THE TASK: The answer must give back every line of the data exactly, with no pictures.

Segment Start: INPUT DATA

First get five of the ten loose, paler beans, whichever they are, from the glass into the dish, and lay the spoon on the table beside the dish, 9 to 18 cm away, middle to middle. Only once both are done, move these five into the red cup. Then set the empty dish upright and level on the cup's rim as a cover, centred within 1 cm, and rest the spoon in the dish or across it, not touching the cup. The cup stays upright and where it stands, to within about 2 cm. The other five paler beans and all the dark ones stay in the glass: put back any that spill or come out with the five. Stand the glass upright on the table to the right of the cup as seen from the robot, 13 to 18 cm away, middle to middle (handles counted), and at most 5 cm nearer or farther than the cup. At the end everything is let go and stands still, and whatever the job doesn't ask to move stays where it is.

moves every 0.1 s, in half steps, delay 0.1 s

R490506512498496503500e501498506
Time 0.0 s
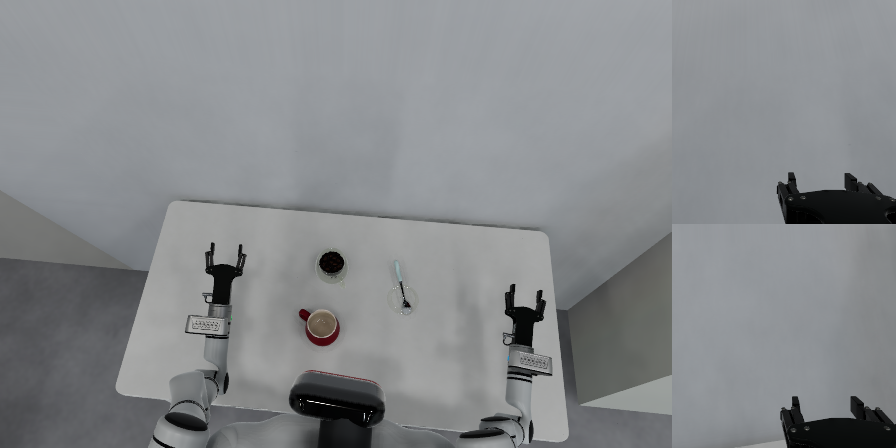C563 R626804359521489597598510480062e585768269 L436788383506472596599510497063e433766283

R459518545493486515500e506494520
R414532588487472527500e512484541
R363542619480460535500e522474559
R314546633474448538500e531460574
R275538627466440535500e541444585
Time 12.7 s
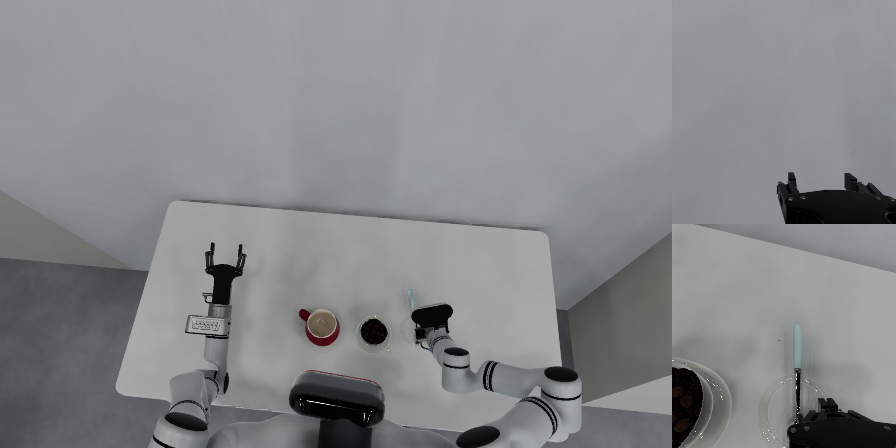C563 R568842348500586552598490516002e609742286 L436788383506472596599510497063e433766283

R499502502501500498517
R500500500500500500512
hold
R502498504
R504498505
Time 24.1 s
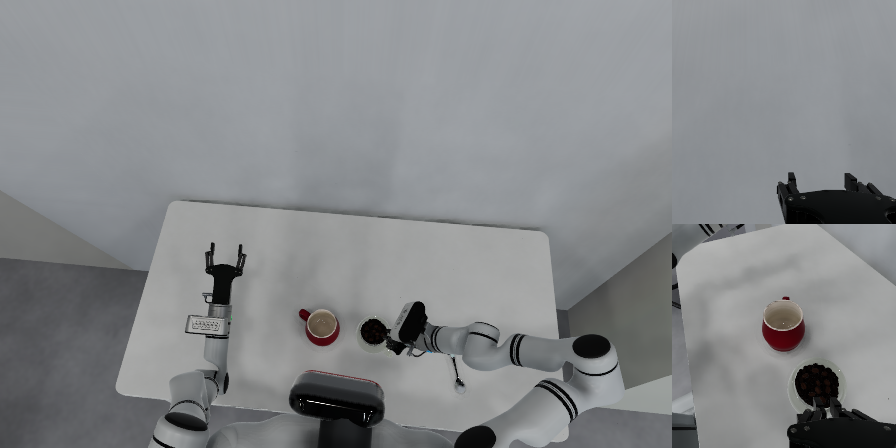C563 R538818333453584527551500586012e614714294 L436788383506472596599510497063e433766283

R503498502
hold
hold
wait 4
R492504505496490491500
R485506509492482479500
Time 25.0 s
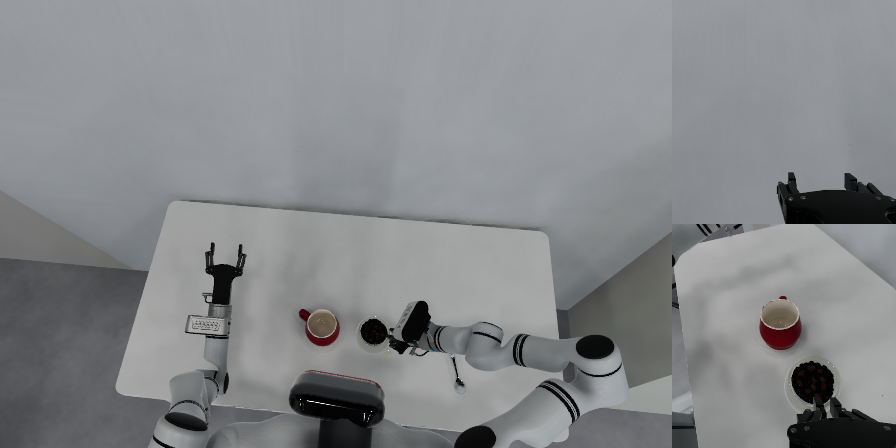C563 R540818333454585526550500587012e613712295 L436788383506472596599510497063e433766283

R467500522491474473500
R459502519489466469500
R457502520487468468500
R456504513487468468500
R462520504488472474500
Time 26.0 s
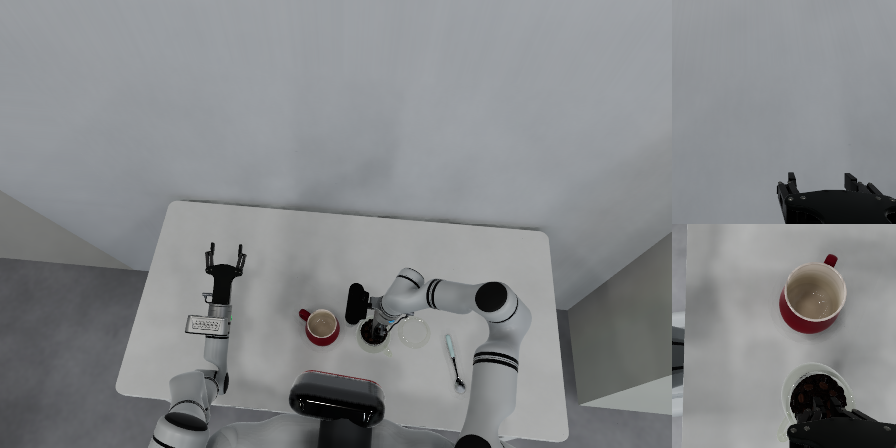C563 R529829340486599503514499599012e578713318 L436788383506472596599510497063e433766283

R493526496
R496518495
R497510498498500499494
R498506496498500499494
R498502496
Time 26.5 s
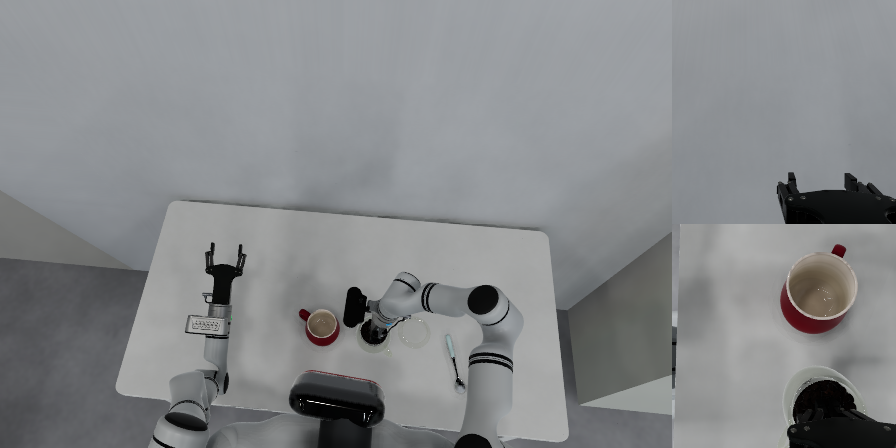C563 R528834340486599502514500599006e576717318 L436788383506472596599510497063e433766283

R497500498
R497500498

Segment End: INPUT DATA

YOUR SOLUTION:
First get five of the ten loose, paler beans, whichever they are, from the glass into the dish, and lay the spoon on the table beside the dish, 9 to 18 cm away, middle to middle. Only once both are done, move these five into the red cup. Then set the empty dish upright and level on the cup's rim as a cover, centred within 1 cm, and rest the spoon in the dish or across it, not touching the cup. The cup stays upright and where it stands, to within about 2 cm. The other five paler beans and all the dark ones stay in the glass: put back any that spill or come out with the five. Stand the glass upright on the table to the right of the cup as seen from the robot, 13 to 18 cm away, middle to middle (handles counted), and at most 5 cm nearer or farther than the cup. At the end everything is let go and stands still, and whatever the job doesn't ask to move stays where it is.

moves every 0.1 s, in half steps, delay 0.1 s

R490506512498496503500e501498506
Time 0.0 s
C563 R626804359521489597598510480062e585768269 L436788383506472596599510497063e433766283

R459518545493486515500e506494520
R414532588487472527500e512484541
R363542619480460535500e522474559
R314546633474448538500e531460574
R275538627466440535500e541444585
Time 12.7 s
C563 R568842348500586552598490516002e609742286 L436788383506472596599510497063e433766283

R499502502501500498517
R500500500500500500512
hold
R502498504
R504498505
Time 24.1 s
C563 R538818333453584527551500586012e614714294 L436788383506472596599510497063e433766283

R503498502
hold
hold
wait 4
R492504505496490491500
R485506509492482479500
Time 25.0 s
C563 R540818333454585526550500587012e613712295 L436788383506472596599510497063e433766283

R467500522491474473500
R459502519489466469500
R457502520487468468500
R456504513487468468500
R462520504488472474500
Time 26.0 s
C563 R529829340486599503514499599012e578713318 L436788383506472596599510497063e433766283

R493526496
R496518495
R497510498498500499494
R498506496498500499494
R498502496
Time 26.5 s
C563 R528834340486599502514500599006e576717318 L436788383506472596599510497063e433766283

R497500498
R497500498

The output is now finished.